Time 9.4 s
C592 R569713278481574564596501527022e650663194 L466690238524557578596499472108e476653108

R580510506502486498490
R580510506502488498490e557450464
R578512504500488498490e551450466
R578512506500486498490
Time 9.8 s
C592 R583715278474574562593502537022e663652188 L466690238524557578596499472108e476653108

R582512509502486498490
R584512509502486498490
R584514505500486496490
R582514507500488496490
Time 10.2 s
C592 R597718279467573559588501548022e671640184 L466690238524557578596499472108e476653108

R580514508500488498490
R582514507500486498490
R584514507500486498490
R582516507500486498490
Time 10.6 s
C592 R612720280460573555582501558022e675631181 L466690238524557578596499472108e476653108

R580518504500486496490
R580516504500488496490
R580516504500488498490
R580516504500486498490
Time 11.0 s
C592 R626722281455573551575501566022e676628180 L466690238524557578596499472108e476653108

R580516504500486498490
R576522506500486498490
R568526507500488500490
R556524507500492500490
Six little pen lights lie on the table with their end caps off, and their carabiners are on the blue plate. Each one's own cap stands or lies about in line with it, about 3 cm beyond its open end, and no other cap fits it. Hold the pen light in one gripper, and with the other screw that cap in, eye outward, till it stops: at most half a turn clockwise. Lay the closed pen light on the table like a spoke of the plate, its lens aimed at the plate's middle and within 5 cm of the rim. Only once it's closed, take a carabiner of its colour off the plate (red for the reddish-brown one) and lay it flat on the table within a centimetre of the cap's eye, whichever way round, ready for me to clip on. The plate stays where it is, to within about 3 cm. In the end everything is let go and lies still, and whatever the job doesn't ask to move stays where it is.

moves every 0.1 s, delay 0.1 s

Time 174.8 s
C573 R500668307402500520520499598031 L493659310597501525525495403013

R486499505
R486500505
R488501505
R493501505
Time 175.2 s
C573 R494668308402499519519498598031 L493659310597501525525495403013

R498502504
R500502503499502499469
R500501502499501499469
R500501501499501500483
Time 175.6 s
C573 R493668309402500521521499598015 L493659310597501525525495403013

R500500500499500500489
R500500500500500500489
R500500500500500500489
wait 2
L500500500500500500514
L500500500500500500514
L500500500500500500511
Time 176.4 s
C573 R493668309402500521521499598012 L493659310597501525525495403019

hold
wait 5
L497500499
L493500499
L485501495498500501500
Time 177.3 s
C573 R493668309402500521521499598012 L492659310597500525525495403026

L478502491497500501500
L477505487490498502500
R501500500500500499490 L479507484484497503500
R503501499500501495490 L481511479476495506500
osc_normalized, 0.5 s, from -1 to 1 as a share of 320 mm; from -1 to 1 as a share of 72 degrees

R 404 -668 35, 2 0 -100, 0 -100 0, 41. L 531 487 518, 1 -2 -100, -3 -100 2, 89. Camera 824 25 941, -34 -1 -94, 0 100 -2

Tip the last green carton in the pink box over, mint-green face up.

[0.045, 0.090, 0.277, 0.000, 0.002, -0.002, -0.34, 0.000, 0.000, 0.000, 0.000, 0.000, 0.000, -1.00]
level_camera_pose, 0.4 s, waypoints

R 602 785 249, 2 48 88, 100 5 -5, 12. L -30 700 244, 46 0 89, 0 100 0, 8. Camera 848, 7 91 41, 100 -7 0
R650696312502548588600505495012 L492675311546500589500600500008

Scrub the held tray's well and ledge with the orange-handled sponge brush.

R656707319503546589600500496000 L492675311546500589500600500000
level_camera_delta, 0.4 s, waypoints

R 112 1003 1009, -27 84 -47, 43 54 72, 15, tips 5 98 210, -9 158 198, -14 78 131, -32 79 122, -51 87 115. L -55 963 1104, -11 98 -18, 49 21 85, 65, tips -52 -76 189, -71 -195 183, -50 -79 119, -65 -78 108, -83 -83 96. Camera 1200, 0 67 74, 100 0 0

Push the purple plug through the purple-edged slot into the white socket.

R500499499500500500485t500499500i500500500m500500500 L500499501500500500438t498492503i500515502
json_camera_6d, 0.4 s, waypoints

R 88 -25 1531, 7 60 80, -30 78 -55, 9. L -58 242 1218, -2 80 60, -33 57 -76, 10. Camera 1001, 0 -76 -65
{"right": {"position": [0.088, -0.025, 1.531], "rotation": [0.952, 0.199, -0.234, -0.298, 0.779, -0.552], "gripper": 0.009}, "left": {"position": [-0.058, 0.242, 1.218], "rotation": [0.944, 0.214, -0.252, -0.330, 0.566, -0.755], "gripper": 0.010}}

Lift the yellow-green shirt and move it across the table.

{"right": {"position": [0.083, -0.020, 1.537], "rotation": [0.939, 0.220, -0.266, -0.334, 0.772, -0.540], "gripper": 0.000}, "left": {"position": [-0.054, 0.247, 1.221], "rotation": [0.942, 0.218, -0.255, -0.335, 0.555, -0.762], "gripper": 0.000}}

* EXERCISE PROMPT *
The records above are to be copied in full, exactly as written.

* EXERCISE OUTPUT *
Time 9.4 s
C592 R569713278481574564596501527022e650663194 L466690238524557578596499472108e476653108

R580510506502486498490
R580510506502488498490e557450464
R578512504500488498490e551450466
R578512506500486498490
Time 9.8 s
C592 R583715278474574562593502537022e663652188 L466690238524557578596499472108e476653108

R582512509502486498490
R584512509502486498490
R584514505500486496490
R582514507500488496490
Time 10.2 s
C592 R597718279467573559588501548022e671640184 L466690238524557578596499472108e476653108

R580514508500488498490
R582514507500486498490
R584514507500486498490
R582516507500486498490
Time 10.6 s
C592 R612720280460573555582501558022e675631181 L466690238524557578596499472108e476653108

R580518504500486496490
R580516504500488496490
R580516504500488498490
R580516504500486498490
Time 11.0 s
C592 R626722281455573551575501566022e676628180 L466690238524557578596499472108e476653108

R580516504500486498490
R576522506500486498490
R568526507500488500490
R556524507500492500490
Six little pen lights lie on the table with their end caps off, and their carabiners are on the blue plate. Each one's own cap stands or lies about in line with it, about 3 cm beyond its open end, and no other cap fits it. Hold the pen light in one gripper, and with the other screw that cap in, eye outward, till it stops: at most half a turn clockwise. Lay the closed pen light on the table like a spoke of the plate, its lens aimed at the plate's middle and within 5 cm of the rim. Only once it's closed, take a carabiner of its colour off the plate (red for the reddish-brown one) and lay it flat on the table within a centimetre of the cap's eye, whichever way round, ready for me to clip on. The plate stays where it is, to within about 3 cm. In the end everything is let go and lies still, and whatever the job doesn't ask to move stays where it is.

moves every 0.1 s, delay 0.1 s

Time 174.8 s
C573 R500668307402500520520499598031 L493659310597501525525495403013

R486499505
R486500505
R488501505
R493501505
Time 175.2 s
C573 R494668308402499519519498598031 L493659310597501525525495403013

R498502504
R500502503499502499469
R500501502499501499469
R500501501499501500483
Time 175.6 s
C573 R493668309402500521521499598015 L493659310597501525525495403013

R500500500499500500489
R500500500500500500489
R500500500500500500489
wait 2
L500500500500500500514
L500500500500500500514
L500500500500500500511
Time 176.4 s
C573 R493668309402500521521499598012 L493659310597501525525495403019

hold
wait 5
L497500499
L493500499
L485501495498500501500
Time 177.3 s
C573 R493668309402500521521499598012 L492659310597500525525495403026

L478502491497500501500
L477505487490498502500
R501500500500500499490 L479507484484497503500
R503501499500501495490 L481511479476495506500
osc_normalized, 0.5 s, from -1 to 1 as a share of 320 mm; from -1 to 1 as a share of 72 degrees

R 404 -668 35, 2 0 -100, 0 -100 0, 41. L 531 487 518, 1 -2 -100, -3 -100 2, 89. Camera 824 25 941, -34 -1 -94, 0 100 -2

Tip the last green carton in the pink box over, mint-green face up.

[0.045, 0.090, 0.277, 0.000, 0.002, -0.002, -0.34, 0.000, 0.000, 0.000, 0.000, 0.000, 0.000, -1.00]
level_camera_pose, 0.4 s, waypoints

R 602 785 249, 2 48 88, 100 5 -5, 12. L -30 700 244, 46 0 89, 0 100 0, 8. Camera 848, 7 91 41, 100 -7 0
R650696312502548588600505495012 L492675311546500589500600500008

Scrub the held tray's well and ledge with the orange-handled sponge brush.

R656707319503546589600500496000 L492675311546500589500600500000
level_camera_delta, 0.4 s, waypoints

R 112 1003 1009, -27 84 -47, 43 54 72, 15, tips 5 98 210, -9 158 198, -14 78 131, -32 79 122, -51 87 115. L -55 963 1104, -11 98 -18, 49 21 85, 65, tips -52 -76 189, -71 -195 183, -50 -79 119, -65 -78 108, -83 -83 96. Camera 1200, 0 67 74, 100 0 0

Push the purple plug through the purple-edged slot into the white socket.

R500499499500500500485t500499500i500500500m500500500 L500499501500500500438t498492503i500515502
json_camera_6d, 0.4 s, waypoints

R 88 -25 1531, 7 60 80, -30 78 -55, 9. L -58 242 1218, -2 80 60, -33 57 -76, 10. Camera 1001, 0 -76 -65
{"right": {"position": [0.088, -0.025, 1.531], "rotation": [0.952, 0.199, -0.234, -0.298, 0.779, -0.552], "gripper": 0.009}, "left": {"position": [-0.058, 0.242, 1.218], "rotation": [0.944, 0.214, -0.252, -0.330, 0.566, -0.755], "gripper": 0.010}}

Lift the yellow-green shirt and move it across the table.

{"right": {"position": [0.083, -0.020, 1.537], "rotation": [0.939, 0.220, -0.266, -0.334, 0.772, -0.540], "gripper": 0.000}, "left": {"position": [-0.054, 0.247, 1.221], "rotation": [0.942, 0.218, -0.255, -0.335, 0.555, -0.762], "gripper": 0.000}}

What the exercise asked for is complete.